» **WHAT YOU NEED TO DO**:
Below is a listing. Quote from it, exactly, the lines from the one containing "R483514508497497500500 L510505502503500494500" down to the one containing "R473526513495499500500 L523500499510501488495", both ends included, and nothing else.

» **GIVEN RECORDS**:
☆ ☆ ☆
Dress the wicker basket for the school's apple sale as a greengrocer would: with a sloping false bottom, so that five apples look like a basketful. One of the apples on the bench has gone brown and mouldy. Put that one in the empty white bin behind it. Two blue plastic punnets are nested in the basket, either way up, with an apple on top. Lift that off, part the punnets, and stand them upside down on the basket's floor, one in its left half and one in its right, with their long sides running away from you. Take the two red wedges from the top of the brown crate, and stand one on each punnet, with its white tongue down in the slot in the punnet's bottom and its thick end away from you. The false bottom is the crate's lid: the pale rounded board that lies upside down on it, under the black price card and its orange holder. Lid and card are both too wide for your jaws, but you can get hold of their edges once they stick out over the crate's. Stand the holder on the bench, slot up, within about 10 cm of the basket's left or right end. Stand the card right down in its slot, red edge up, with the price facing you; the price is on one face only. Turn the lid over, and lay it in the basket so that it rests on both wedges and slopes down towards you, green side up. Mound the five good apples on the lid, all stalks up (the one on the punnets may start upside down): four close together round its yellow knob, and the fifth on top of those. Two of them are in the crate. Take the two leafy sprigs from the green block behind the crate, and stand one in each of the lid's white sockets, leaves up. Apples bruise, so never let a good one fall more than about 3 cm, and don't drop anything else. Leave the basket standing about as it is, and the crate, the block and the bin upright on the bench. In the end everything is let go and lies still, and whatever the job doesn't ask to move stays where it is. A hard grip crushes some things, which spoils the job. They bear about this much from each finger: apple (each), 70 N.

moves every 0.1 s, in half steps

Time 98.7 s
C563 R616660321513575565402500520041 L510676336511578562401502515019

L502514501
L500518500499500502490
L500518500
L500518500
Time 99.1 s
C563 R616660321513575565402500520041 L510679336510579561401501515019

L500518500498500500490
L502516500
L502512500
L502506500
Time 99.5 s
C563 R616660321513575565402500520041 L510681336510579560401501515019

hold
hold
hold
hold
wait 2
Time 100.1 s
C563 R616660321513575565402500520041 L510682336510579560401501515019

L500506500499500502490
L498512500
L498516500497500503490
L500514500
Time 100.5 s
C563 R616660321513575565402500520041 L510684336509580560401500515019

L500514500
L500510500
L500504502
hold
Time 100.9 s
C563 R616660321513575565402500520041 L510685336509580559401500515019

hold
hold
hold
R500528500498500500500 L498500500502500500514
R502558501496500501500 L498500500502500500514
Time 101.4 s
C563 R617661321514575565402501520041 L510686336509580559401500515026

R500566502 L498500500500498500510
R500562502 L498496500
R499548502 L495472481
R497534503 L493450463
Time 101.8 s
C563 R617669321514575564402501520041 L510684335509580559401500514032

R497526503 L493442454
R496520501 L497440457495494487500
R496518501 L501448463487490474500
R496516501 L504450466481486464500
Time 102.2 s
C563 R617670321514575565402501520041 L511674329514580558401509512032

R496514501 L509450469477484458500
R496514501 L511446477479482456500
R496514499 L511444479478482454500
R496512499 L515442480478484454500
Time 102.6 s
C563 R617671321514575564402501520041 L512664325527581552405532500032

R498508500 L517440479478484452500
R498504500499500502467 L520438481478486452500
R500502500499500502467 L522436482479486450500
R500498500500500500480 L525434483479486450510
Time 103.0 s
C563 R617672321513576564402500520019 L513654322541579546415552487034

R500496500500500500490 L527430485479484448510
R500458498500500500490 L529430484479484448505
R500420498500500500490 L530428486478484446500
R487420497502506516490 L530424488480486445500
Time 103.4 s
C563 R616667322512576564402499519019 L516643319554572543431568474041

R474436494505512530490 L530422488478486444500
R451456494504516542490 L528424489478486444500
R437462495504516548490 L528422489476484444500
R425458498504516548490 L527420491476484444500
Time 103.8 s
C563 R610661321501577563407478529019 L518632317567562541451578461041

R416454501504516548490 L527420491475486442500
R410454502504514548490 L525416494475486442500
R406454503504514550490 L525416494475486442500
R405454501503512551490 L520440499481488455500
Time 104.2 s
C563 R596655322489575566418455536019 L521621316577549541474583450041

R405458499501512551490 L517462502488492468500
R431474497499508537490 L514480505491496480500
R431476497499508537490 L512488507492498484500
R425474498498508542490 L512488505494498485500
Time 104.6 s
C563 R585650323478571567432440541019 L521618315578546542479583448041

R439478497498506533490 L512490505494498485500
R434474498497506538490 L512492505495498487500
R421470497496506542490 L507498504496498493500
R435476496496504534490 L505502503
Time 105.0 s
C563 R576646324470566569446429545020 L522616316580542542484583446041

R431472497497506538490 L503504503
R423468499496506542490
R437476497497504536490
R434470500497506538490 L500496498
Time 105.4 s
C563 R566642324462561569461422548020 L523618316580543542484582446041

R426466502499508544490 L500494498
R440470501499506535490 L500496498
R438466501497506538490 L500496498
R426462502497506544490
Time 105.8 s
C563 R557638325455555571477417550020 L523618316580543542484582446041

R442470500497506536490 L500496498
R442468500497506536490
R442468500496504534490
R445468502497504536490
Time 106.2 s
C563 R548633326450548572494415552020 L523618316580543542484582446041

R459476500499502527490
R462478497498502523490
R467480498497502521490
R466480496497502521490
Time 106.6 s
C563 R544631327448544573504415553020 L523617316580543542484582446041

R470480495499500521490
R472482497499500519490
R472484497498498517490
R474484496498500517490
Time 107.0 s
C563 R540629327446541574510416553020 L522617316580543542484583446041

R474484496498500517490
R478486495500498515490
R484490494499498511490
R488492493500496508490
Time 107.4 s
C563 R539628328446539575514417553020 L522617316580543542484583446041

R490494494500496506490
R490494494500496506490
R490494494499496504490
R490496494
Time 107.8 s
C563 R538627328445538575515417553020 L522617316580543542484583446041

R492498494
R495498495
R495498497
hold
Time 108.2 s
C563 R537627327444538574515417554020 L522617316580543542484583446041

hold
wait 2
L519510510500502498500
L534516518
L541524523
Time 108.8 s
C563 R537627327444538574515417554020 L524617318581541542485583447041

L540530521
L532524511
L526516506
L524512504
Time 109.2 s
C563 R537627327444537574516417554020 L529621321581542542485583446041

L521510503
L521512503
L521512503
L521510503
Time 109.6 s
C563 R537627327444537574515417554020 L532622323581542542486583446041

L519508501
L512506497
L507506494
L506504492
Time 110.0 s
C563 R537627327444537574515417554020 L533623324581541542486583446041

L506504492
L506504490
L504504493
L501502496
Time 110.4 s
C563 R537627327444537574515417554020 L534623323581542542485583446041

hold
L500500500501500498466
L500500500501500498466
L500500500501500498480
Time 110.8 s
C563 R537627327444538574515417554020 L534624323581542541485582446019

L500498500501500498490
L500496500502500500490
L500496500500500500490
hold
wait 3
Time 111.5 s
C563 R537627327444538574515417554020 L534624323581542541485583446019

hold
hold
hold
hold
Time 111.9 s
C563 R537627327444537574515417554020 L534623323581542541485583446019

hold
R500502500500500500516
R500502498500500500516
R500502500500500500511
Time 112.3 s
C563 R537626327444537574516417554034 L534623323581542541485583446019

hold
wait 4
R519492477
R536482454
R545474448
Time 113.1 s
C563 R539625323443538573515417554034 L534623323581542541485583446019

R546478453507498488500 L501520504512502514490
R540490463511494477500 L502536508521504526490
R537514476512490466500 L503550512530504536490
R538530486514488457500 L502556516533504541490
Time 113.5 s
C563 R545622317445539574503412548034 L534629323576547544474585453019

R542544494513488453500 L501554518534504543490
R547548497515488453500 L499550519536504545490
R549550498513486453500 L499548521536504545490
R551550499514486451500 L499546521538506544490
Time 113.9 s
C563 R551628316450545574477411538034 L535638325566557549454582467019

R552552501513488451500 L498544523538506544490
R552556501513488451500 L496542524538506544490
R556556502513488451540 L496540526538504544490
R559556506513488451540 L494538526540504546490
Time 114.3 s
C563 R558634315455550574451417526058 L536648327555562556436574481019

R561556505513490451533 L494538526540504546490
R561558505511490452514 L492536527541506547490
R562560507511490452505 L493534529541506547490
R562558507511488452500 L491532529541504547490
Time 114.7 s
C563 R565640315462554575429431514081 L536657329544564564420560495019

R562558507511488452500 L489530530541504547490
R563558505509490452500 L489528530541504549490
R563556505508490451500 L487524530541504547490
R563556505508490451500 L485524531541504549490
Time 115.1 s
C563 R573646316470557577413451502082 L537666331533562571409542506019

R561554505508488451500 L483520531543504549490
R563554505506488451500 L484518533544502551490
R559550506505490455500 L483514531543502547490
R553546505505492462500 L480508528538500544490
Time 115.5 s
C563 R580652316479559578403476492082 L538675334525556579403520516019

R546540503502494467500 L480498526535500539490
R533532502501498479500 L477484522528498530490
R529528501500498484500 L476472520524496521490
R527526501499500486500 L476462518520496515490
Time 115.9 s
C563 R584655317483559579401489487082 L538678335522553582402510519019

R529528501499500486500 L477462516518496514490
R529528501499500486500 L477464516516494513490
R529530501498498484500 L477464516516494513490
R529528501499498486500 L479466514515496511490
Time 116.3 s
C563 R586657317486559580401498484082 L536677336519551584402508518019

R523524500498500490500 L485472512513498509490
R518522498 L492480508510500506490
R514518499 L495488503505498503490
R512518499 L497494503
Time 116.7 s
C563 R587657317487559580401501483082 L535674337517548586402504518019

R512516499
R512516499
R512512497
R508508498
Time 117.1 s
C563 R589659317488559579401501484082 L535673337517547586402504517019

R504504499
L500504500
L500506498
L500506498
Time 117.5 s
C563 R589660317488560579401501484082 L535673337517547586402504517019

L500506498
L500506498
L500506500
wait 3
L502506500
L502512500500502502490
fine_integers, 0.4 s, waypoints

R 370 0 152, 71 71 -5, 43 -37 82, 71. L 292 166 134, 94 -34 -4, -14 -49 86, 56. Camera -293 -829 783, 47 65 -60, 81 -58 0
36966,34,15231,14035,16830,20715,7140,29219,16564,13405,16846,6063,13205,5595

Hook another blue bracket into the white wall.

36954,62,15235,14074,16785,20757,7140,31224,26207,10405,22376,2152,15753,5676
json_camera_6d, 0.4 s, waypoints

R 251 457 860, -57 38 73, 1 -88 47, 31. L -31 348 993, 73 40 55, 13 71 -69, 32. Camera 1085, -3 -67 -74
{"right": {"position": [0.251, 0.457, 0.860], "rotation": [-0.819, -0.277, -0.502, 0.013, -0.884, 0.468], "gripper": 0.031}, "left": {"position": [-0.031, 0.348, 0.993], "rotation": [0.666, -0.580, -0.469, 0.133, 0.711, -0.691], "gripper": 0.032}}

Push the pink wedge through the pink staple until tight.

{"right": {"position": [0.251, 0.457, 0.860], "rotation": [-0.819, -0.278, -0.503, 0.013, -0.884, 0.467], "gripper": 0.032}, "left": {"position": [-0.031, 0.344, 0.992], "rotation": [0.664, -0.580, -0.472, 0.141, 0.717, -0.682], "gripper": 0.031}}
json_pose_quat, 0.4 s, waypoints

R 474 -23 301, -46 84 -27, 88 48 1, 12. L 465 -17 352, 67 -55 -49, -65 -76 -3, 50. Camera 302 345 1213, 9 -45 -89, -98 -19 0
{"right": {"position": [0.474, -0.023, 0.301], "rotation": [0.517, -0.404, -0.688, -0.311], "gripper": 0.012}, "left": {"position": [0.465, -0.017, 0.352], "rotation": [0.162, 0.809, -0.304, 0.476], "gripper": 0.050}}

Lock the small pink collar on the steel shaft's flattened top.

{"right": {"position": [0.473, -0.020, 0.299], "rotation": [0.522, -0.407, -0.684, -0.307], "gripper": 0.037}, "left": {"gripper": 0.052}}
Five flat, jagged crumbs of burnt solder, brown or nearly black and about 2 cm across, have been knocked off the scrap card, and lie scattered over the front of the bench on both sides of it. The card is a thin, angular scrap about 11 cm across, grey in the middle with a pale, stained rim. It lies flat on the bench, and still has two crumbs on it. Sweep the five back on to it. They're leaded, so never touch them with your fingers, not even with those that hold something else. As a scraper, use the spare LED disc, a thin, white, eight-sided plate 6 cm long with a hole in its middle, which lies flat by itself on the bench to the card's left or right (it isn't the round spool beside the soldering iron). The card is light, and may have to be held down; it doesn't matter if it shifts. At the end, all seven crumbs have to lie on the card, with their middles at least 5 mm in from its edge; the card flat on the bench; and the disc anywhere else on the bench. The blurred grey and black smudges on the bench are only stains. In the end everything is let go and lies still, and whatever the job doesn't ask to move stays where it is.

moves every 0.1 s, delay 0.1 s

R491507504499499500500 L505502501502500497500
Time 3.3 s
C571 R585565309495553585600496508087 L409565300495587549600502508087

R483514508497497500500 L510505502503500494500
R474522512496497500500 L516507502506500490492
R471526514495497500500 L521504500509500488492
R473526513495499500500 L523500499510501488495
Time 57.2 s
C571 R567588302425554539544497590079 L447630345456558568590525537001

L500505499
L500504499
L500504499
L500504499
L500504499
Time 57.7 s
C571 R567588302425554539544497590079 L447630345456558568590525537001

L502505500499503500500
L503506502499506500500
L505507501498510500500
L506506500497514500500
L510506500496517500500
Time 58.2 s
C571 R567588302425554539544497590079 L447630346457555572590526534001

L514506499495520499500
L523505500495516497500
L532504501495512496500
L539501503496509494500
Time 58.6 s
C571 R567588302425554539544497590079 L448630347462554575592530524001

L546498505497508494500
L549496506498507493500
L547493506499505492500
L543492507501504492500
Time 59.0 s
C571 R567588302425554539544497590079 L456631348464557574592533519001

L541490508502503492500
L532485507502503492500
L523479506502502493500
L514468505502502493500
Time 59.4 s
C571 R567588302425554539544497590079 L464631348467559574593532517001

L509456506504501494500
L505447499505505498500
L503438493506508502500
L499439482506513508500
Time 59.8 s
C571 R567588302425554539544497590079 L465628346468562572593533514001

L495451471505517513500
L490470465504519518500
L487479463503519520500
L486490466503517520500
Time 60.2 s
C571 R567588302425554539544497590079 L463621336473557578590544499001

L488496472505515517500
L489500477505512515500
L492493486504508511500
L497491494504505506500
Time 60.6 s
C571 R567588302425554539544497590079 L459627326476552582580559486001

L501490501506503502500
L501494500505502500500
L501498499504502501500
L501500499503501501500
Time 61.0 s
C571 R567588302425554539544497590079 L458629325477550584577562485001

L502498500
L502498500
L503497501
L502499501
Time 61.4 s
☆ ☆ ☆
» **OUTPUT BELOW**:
R483514508497497500500 L510505502503500494500
R474522512496497500500 L516507502506500490492
R471526514495497500500 L521504500509500488492
R473526513495499500500 L523500499510501488495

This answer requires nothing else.